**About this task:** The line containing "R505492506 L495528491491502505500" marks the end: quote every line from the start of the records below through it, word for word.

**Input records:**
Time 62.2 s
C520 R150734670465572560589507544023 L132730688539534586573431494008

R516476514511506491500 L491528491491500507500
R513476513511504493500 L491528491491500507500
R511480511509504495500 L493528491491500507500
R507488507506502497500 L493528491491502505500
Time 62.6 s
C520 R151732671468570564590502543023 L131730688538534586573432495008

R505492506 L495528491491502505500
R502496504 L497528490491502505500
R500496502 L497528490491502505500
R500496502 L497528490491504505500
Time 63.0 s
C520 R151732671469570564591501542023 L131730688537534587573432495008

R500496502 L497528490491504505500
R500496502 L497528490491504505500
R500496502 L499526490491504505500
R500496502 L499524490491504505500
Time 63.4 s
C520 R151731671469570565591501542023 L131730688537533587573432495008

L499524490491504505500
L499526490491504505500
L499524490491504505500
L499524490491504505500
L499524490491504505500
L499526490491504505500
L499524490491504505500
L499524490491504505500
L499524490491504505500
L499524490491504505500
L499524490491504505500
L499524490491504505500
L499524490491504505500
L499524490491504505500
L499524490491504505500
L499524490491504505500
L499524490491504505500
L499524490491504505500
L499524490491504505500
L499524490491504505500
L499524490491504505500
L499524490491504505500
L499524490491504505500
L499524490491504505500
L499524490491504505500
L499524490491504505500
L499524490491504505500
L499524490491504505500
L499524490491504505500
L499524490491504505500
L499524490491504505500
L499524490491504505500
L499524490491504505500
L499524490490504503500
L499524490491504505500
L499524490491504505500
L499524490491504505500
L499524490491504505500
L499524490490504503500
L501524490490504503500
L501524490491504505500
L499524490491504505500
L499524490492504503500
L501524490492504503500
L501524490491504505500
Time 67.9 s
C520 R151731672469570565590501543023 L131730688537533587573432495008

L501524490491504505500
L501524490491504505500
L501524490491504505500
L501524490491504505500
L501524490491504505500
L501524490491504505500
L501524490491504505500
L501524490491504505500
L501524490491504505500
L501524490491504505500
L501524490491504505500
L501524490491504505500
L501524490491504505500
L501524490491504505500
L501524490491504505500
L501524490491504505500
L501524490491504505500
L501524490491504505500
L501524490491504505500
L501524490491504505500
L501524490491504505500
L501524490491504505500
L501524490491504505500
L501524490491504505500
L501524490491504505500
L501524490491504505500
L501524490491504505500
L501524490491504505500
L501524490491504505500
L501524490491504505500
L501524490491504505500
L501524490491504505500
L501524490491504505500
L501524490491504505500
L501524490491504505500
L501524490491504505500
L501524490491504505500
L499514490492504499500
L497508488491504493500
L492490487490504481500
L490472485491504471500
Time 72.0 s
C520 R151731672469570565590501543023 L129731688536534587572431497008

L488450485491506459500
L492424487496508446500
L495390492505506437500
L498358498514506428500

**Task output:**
Time 62.2 s
C520 R150734670465572560589507544023 L132730688539534586573431494008

R516476514511506491500 L491528491491500507500
R513476513511504493500 L491528491491500507500
R511480511509504495500 L493528491491500507500
R507488507506502497500 L493528491491502505500
Time 62.6 s
C520 R151732671468570564590502543023 L131730688538534586573432495008

R505492506 L495528491491502505500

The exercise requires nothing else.